Sir Howard Elston, our beachwear correspondent, files his report from a St Tropez jail cell after been arrested by Froggie cops.
I am sitting on my jailhouse straw mattress (writes an unrepentant Sir Howard Elston) with my male burkini haphazardly draped across my sculpted naked body as French police decide whether to charge me with seaside indecency.
As a leading male model for the epoch-changing Doncaster fashion industry, I had been hired to show the a la mode world how the perfect masculine body could use the BURKINI, the all-over swimsuit that hides rather than reveals the lustful naked human form.
I was nicked and frog-marched off to jail. El Commandante Monsieur Jean Jacques Lemerde told me: “It is disgusting that you are hiding your body on one of our French beaches. You must be semi naked like the rest of the beach population who flaunt their fat bellies, their sagging body parts and their hairy arses.’
“Why do you think we fought a revolution all those years ago and chopped off so many heads?”
Last night, a police spokesthing said:
“At 12.32 today, officers dressed in designer Speedo budgie-grabbers, Jimmy Choo diamanté flip flops, Raybans and greased to the gills in Factor 50 arrested a British degenerate of indeterminate age under suspicion of corrupting maritime morals. He will be questioned, tortured and found guilty of terrorism under Provence law.”
I now seem to be a cause celebre, as they say in this land of fraternities, sororities and croissants. Frog political hack Slick Nick Sarkozy said burkinis represent a threat to public order and hygiene.
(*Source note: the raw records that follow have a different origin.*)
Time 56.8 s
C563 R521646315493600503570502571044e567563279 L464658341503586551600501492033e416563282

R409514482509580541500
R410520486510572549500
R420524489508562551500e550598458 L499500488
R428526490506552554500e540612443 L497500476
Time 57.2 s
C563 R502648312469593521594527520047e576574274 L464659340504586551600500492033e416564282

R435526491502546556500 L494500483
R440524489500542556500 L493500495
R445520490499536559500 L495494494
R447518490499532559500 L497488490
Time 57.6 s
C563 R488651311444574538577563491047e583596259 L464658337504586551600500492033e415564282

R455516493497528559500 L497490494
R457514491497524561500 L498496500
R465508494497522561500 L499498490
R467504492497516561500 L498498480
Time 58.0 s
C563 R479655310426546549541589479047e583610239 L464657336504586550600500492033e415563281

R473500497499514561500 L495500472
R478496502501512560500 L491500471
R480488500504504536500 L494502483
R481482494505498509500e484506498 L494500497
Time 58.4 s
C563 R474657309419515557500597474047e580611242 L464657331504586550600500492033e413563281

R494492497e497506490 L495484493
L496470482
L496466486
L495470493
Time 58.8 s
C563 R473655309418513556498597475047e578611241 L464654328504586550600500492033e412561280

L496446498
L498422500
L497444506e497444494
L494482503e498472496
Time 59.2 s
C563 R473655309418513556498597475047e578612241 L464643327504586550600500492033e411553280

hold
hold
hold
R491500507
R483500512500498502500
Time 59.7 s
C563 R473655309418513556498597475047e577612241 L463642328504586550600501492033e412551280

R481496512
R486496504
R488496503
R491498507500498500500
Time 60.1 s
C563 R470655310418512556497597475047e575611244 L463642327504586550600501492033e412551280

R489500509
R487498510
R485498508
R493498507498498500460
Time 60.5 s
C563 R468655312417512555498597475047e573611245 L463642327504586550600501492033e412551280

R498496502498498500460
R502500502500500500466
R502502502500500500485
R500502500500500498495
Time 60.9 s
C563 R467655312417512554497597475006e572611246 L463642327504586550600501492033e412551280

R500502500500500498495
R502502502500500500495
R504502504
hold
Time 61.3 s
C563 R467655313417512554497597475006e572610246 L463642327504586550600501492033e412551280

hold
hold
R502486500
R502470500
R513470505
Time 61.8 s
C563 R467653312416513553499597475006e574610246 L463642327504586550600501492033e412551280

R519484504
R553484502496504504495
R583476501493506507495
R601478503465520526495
And Sarko told me in a top secret hush hush confidential behind closed doors in camera private 1-2-1 visit to my death row cell over a croque monsieur and zuppa d’anglaise:
“First, Sir Howard, we ban the burkinis which scare all decent semi nude beach goers. Then it’s the nuns and monks…
‘Subsequently,’ he added conspiratorially, “we nab the surfers in their threatening wetsuits. Then babies under two on hot beaches whose mothers illegally dress them in tee-shirts and present a living threat to our French traditions.”
Phil, a Yorkshire beachwear consultant for the Vichy regime and a leading cultural commentator, said over a pint of Tetley tea and a current bap: “Zut alors. Howard Elston should remain in his frog jail cell until he repents and stops threatening decent half naked French holidaymakers.
“It’s that bloody simple. Let’s go Hull Kingston Rovers. And did you know that if Yorkshire were an independent nation, it would have come in 219th in the Olympic medal table?”